Comment by keeda

2 hours ago

I hadn't looked at that study you selected, but yeah the methodology conflicts with the abstract (Also it low-key seems to be an ad for "Flexi 2.0.") It does seems to be a shady paper, with a small N and in a journal of questionable repute.

That said, there are 80+ other studies listed in the meta-study, which is pretty frank about its limitations. (Note the snippets about positive biases in the conclusion.) It is going more for quantity over quality and is transparent about the statistical findings of each one (or lack thereof; see the count of "Not reported"s.) All these references have a myriad of results, but across the spectrum of well-designed studies at reputable venues to the other end, they follow the same themes, so I don't think this can be dismissed that easily.
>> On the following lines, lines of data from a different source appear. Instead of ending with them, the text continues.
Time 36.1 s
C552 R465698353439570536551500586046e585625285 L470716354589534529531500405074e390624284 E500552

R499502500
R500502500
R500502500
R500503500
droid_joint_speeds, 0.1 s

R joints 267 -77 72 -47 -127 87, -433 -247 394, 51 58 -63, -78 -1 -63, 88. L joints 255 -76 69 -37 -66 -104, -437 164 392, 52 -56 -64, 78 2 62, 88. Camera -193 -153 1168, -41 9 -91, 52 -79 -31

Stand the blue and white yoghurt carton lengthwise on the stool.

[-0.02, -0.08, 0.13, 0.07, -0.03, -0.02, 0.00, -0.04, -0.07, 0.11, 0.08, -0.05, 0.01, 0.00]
But if you want, here's more research (some of which I linked in a sibling comment https://maxmynter.substack.com/p/learn-to-code-with-llms-i-r...

1 comment

keeda

runarberg 14 minutes ago

This was the only study from the meta analysis that I read, and I picked it because it made the strongest claim out of all of them.

This is in the opening of the results section in the meta-analysis:

> In the final screening phase, a rigorous full-text analysis evaluated the methodological robustness and empirical validity of the remaining studies. [...] The final corpus comprised 88 studies that demonstrated robust empirical evidence for LLM applications in educational contexts.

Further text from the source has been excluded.